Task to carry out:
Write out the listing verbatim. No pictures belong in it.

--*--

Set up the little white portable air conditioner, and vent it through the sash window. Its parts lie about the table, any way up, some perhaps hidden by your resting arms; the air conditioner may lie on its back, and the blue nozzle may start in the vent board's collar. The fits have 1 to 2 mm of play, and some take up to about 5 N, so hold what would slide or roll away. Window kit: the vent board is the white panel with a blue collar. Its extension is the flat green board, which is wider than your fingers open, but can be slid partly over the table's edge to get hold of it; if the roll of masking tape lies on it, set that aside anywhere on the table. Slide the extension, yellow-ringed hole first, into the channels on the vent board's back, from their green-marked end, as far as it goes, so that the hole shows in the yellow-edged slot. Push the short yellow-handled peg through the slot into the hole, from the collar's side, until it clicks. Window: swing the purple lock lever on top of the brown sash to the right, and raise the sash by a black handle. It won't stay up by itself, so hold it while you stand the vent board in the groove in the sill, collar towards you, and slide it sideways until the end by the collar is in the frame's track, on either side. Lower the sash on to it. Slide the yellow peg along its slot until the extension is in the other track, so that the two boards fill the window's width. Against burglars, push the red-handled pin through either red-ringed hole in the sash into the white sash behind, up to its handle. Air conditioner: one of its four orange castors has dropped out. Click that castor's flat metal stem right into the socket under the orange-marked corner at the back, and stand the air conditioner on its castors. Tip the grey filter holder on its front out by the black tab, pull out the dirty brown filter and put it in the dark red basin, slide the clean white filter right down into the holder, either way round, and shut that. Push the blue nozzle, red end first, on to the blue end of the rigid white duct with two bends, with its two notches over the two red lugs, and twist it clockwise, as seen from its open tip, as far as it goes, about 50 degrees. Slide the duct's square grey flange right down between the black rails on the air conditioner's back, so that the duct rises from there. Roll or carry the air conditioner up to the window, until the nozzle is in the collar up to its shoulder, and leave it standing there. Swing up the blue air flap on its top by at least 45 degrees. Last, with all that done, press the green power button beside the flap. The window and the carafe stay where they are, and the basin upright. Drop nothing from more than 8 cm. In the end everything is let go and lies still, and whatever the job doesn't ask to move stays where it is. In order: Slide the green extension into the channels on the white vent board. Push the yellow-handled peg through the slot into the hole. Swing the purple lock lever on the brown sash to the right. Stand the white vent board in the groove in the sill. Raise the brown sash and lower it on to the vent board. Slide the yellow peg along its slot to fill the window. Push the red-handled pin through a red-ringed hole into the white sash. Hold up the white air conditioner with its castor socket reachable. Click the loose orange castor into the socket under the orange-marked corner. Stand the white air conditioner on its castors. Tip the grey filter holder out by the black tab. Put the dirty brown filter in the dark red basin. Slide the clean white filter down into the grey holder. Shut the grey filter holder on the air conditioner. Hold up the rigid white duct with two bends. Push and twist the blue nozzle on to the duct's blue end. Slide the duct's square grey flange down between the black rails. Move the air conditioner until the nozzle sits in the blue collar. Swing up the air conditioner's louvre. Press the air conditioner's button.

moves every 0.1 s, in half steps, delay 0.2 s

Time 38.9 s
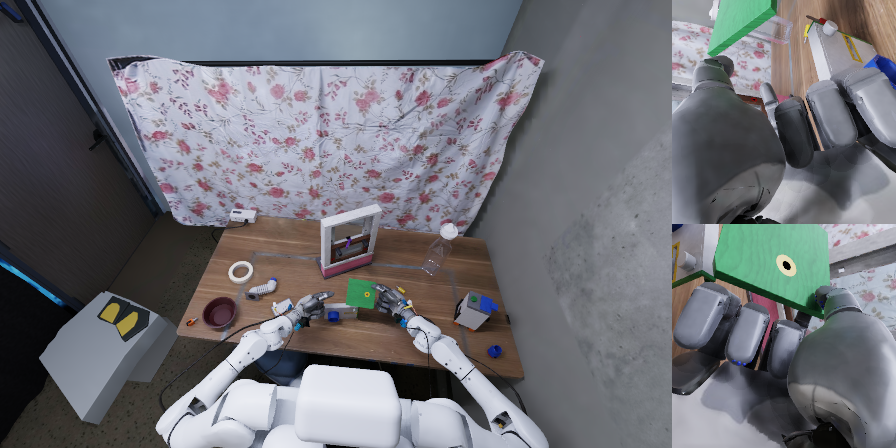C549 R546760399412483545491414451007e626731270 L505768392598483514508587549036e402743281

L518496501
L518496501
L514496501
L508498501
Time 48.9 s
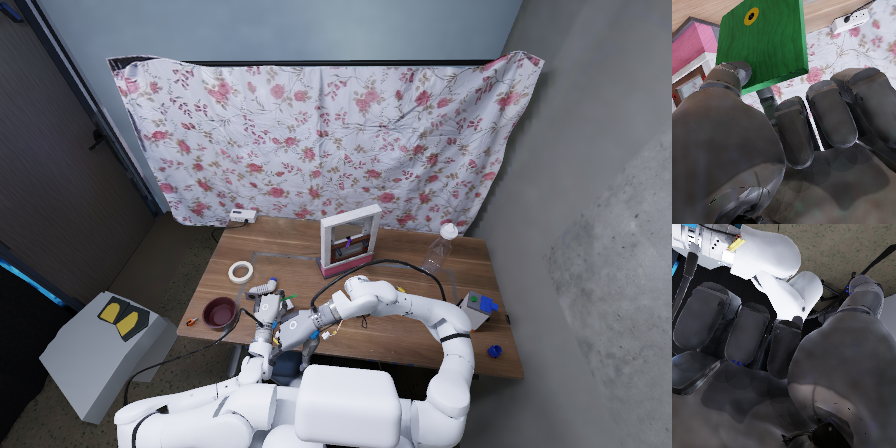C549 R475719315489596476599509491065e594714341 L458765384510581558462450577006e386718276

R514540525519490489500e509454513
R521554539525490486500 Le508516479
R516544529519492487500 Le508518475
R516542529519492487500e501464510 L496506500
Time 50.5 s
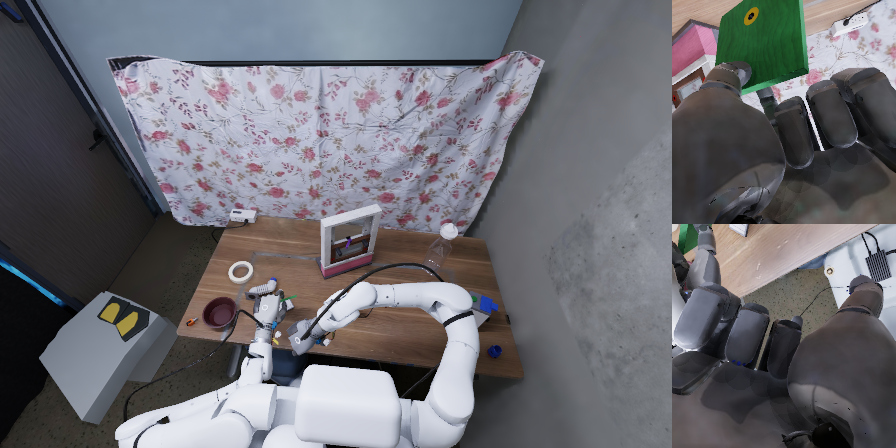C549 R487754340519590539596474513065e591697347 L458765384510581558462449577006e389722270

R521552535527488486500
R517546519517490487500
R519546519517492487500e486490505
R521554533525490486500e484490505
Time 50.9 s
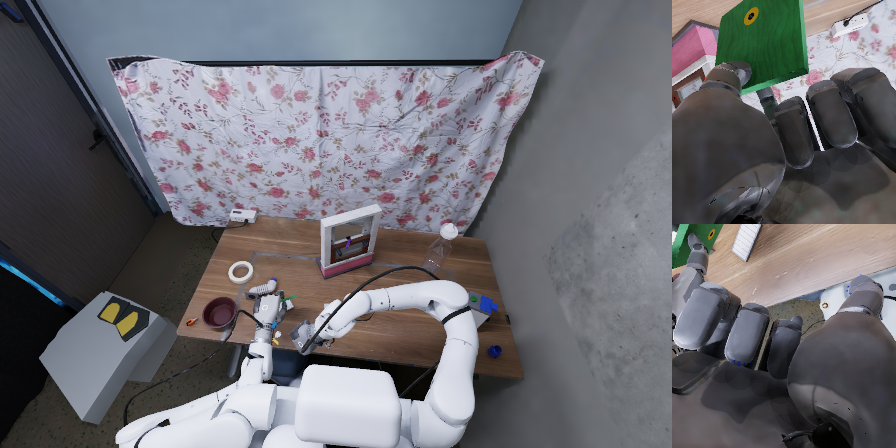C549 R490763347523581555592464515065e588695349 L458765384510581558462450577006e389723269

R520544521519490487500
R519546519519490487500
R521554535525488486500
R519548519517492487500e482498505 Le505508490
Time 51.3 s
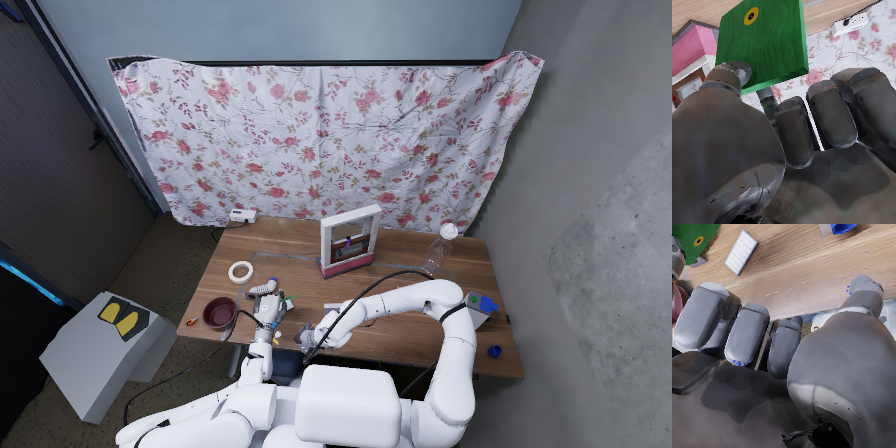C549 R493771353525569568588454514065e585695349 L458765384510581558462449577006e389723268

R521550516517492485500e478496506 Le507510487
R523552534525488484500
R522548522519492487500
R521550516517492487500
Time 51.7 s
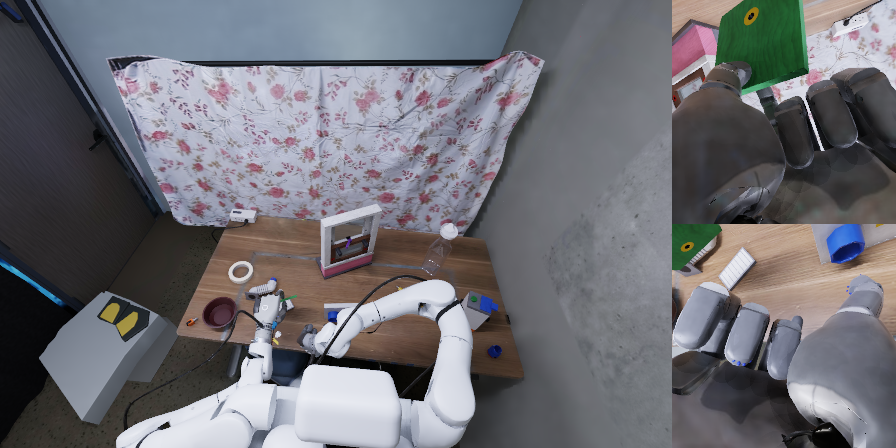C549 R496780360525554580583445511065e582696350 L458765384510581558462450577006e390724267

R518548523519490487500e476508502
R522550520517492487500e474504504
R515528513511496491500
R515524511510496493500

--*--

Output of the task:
Set up the little white portable air conditioner, and vent it through the sash window. Its parts lie about the table, any way up, some perhaps hidden by your resting arms; the air conditioner may lie on its back, and the blue nozzle may start in the vent board's collar. The fits have 1 to 2 mm of play, and some take up to about 5 N, so hold what would slide or roll away. Window kit: the vent board is the white panel with a blue collar. Its extension is the flat green board, which is wider than your fingers open, but can be slid partly over the table's edge to get hold of it; if the roll of masking tape lies on it, set that aside anywhere on the table. Slide the extension, yellow-ringed hole first, into the channels on the vent board's back, from their green-marked end, as far as it goes, so that the hole shows in the yellow-edged slot. Push the short yellow-handled peg through the slot into the hole, from the collar's side, until it clicks. Window: swing the purple lock lever on top of the brown sash to the right, and raise the sash by a black handle. It won't stay up by itself, so hold it while you stand the vent board in the groove in the sill, collar towards you, and slide it sideways until the end by the collar is in the frame's track, on either side. Lower the sash on to it. Slide the yellow peg along its slot until the extension is in the other track, so that the two boards fill the window's width. Against burglars, push the red-handled pin through either red-ringed hole in the sash into the white sash behind, up to its handle. Air conditioner: one of its four orange castors has dropped out. Click that castor's flat metal stem right into the socket under the orange-marked corner at the back, and stand the air conditioner on its castors. Tip the grey filter holder on its front out by the black tab, pull out the dirty brown filter and put it in the dark red basin, slide the clean white filter right down into the holder, either way round, and shut that. Push the blue nozzle, red end first, on to the blue end of the rigid white duct with two bends, with its two notches over the two red lugs, and twist it clockwise, as seen from its open tip, as far as it goes, about 50 degrees. Slide the duct's square grey flange right down between the black rails on the air conditioner's back, so that the duct rises from there. Roll or carry the air conditioner up to the window, until the nozzle is in the collar up to its shoulder, and leave it standing there. Swing up the blue air flap on its top by at least 45 degrees. Last, with all that done, press the green power button beside the flap. The window and the carafe stay where they are, and the basin upright. Drop nothing from more than 8 cm. In the end everything is let go and lies still, and whatever the job doesn't ask to move stays where it is. In order: Slide the green extension into the channels on the white vent board. Push the yellow-handled peg through the slot into the hole. Swing the purple lock lever on the brown sash to the right. Stand the white vent board in the groove in the sill. Raise the brown sash and lower it on to the vent board. Slide the yellow peg along its slot to fill the window. Push the red-handled pin through a red-ringed hole into the white sash. Hold up the white air conditioner with its castor socket reachable. Click the loose orange castor into the socket under the orange-marked corner. Stand the white air conditioner on its castors. Tip the grey filter holder out by the black tab. Put the dirty brown filter in the dark red basin. Slide the clean white filter down into the grey holder. Shut the grey filter holder on the air conditioner. Hold up the rigid white duct with two bends. Push and twist the blue nozzle on to the duct's blue end. Slide the duct's square grey flange down between the black rails. Move the air conditioner until the nozzle sits in the blue collar. Swing up the air conditioner's louvre. Press the air conditioner's button.

moves every 0.1 s, in half steps, delay 0.2 s

Time 38.9 s
C549 R546760399412483545491414451007e626731270 L505768392598483514508587549036e402743281

L518496501
L518496501
L514496501
L508498501
Time 48.9 s
C549 R475719315489596476599509491065e594714341 L458765384510581558462450577006e386718276

R514540525519490489500e509454513
R521554539525490486500 Le508516479
R516544529519492487500 Le508518475
R516542529519492487500e501464510 L496506500
Time 50.5 s
C549 R487754340519590539596474513065e591697347 L458765384510581558462449577006e389722270

R521552535527488486500
R517546519517490487500
R519546519517492487500e486490505
R521554533525490486500e484490505
Time 50.9 s
C549 R490763347523581555592464515065e588695349 L458765384510581558462450577006e389723269

R520544521519490487500
R519546519519490487500
R521554535525488486500
R519548519517492487500e482498505 Le505508490
Time 51.3 s
C549 R493771353525569568588454514065e585695349 L458765384510581558462449577006e389723268

R521550516517492485500e478496506 Le507510487
R523552534525488484500
R522548522519492487500
R521550516517492487500
Time 51.7 s
C549 R496780360525554580583445511065e582696350 L458765384510581558462450577006e390724267

R518548523519490487500e476508502
R522550520517492487500e474504504
R515528513511496491500
R515524511510496493500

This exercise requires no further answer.